Non ci sono solo i 400 mila clienti di Eurovita a seguire con apprensione i lavori per la definizione del piano di salvataggio della compagnia finita in amministrazione straordinaria. Se da una parte ci sono i risparmiatori, con quelli rappresentati dal Codacons che starebbero valutando gli estremi di una class action, dall’altra ci sono anche i dipendenti della compagnia assicurativa vita preoccupati di sapere in quali delle cinque compagnie che hanno promesso di partecipare al piano saranno trasferiti. Si tratta di circa 230 persone (scese rispetto ai 240 di inizio crisi per 10 uscite volontarie) che aspettano di sapere dove saranno trasferite e la questione non è di poco conto considerato che, mentre tre delle cinque assicurazioni (Intesa Sanpaolo Vita, Allianz e Generali) hanno sede a Milano proprio come Eurovita, le altre due, Poste Vita e Unipol, hanno invece sede rispettivamente a Roma e a Bologna.
Nuovo tavolo di trattative tra i soggetti coinvolti nel salvataggio di Eurovita
Nel frattempo ieri i soggetti interessati al piano di salvataggio di sistema, ovvero le 5 compagnie e le banche coinvolte nella distribuzione delle polizze Eurovita (Fineco Bank, Fideuram, Credem, Sparkasse e Banca popolare di Puglia e Basilicata), si sono nuovamente riuniti per discutere dei tanti nodi ancora da sciogliere. A far ben sperare per una risoluzione accelerata del caso, MF-Milano Finanza ha dato notizia a inizio settimana della nomina di super consulenti da parte delle banche collocatrici e del commissario Santoliquido con l’obiettivo di accelerare la definizione di un piano entro fine giugno, quando scadrà la proroga dei riscatti delle polizze decisa da Ivass per evitare la corsa ai rimborsi prima del tempo. Manca però ancora un rappresentante delle compagnie che possa sedere al tavolo delle trattative con una voce unica. Ma intanto la discussione procede. Ieri, racconta chi ha partecipato all’incontro, si sono fatti passi avanti anche se ancora non risolutivi e l’impegno resta quello di rivedersi presto. Con aspetti tecnici da definire che sono però tutt’altro che secondari.
Primo su tutti come cedere alle cinque compagnie altrettanti rami d’azienda di Eurovita nel caso venisse scelta questa strada. La definizione di ramo d’azienda, che consente ex lege il passaggio dei rapporti di lavoro da cedere, prevede infatti l’esistenza di un’unità organizzativa autonoma già prima della cessione del ramo. Nel caso di Eurovita, non solo il ramo d’azienda non esiste, ma ne andrebbero creati addirittura cinque che difficilmente potranno essere considerati autonomi. Il rischio di contenziosi potrebbe di conseguenza essere elevato nel caso in cui i lavoratori non accettino la destinazione. Questione che potrebbe essere risolta con accordi con i dipendenti ma i tempi rischiano di allungarsi.

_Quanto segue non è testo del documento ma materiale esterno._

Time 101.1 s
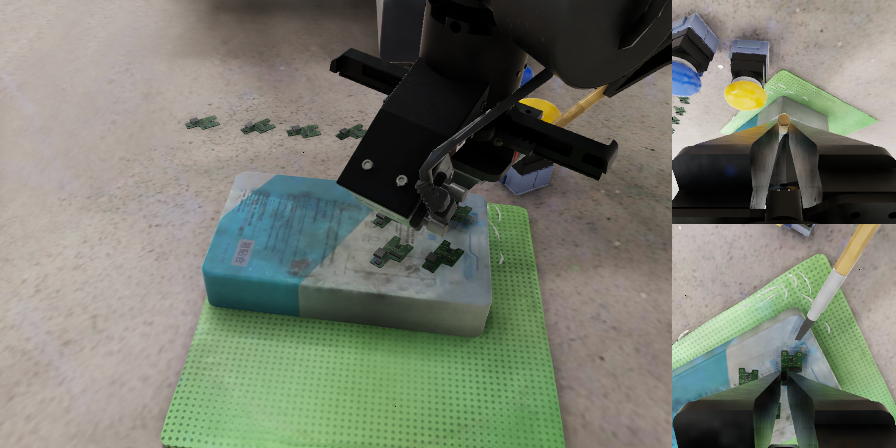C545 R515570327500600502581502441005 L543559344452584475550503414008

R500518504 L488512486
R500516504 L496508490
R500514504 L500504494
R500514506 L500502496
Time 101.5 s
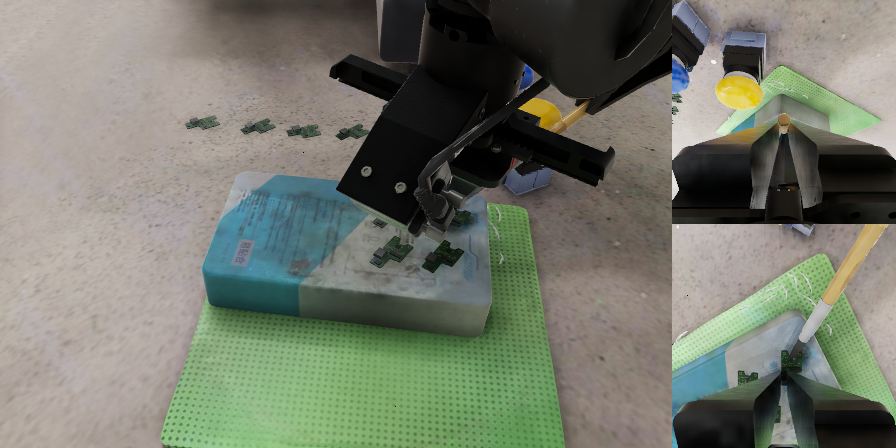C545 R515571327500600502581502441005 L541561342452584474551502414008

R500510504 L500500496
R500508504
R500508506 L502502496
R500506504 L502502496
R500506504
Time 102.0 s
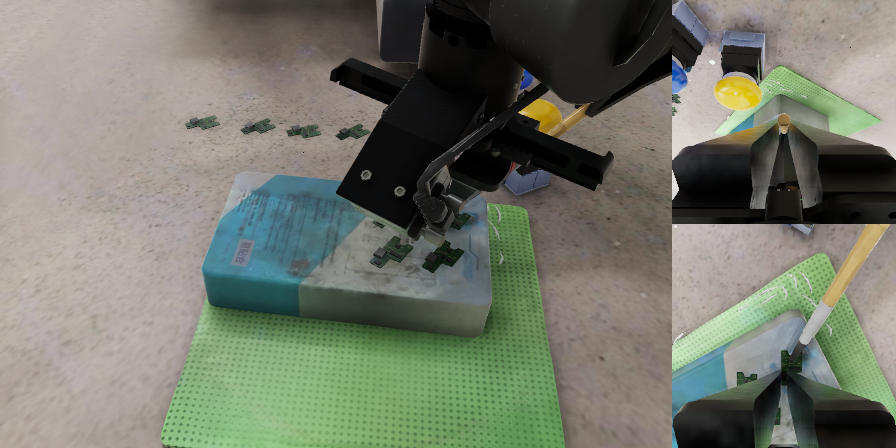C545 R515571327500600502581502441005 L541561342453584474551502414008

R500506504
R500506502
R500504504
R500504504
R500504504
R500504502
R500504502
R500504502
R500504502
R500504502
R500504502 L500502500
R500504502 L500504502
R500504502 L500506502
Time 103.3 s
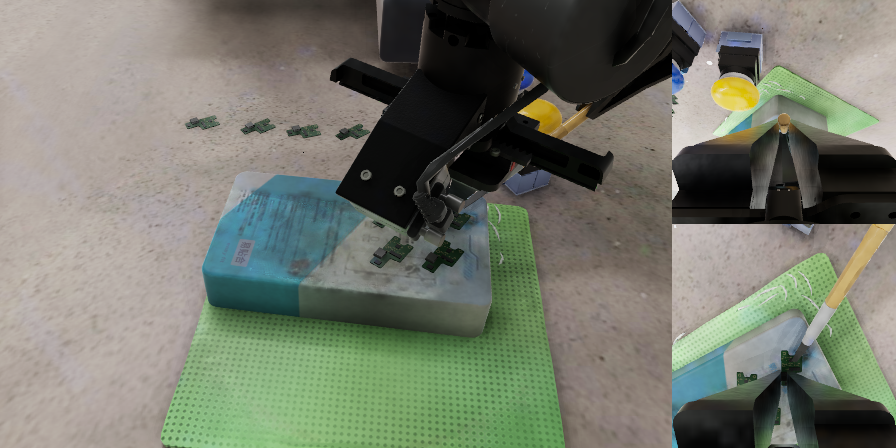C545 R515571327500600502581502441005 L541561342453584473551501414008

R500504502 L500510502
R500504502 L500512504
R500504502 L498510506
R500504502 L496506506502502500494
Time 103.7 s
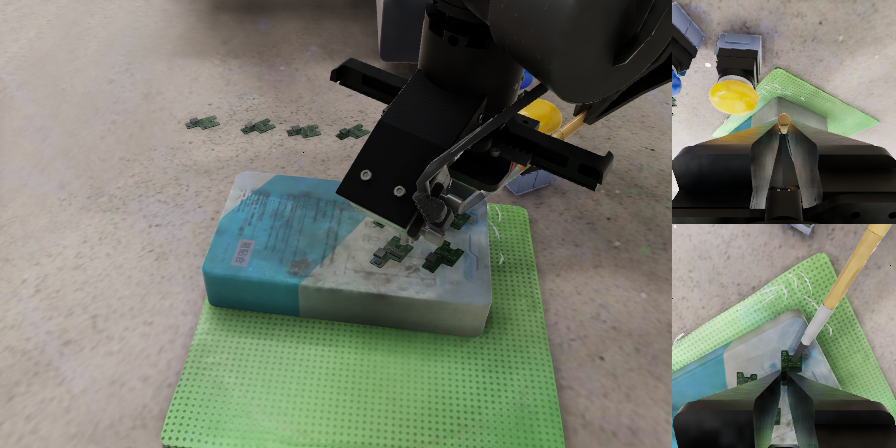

L’alternativa potrebbe essere invece quella del passaggio alle cinque compagnie chiamate in campo dei soli portafogli Vita, senza quindi la cessione del ramo. Un’opzione, quest’ultima, che avrebbe il vantaggio di rispettare in pieno la normativa ma anche di invogliare i dipendenti ad aderire alle proposte di ricollocazione nelle compagnie subentranti, visto che l’alternativa sarebbe il licenziamento, a questo punto pienamente legittimo, con Eurovita che, attivando una sola procedura, potrebbe considerare tutti i dipendenti come esuberi.
Il settore assicurativo vita sta già soffrendo a prescindere da Eurovita
Insieme a questi rischi per i dipendenti si rafforzano quelli per i clienti e per il sistema. Infatti, il rischio principale di una mancata soluzione della crisi nei tempi, oltre ai possibili riscatti anticipati una volta che il congelamento delle polizze arriverà a scadenza o di cause intentate da risparmiatori (e dipendenti), è l’esplosione di una crisi di fiducia che aggraverebbe lo scenario del settore vita, in questi mesi già messo a dura prova dalla concorrenza di Btp e conti deposito tornati improvvisamente più appetibili con il rialzo dei tassi d’interesse.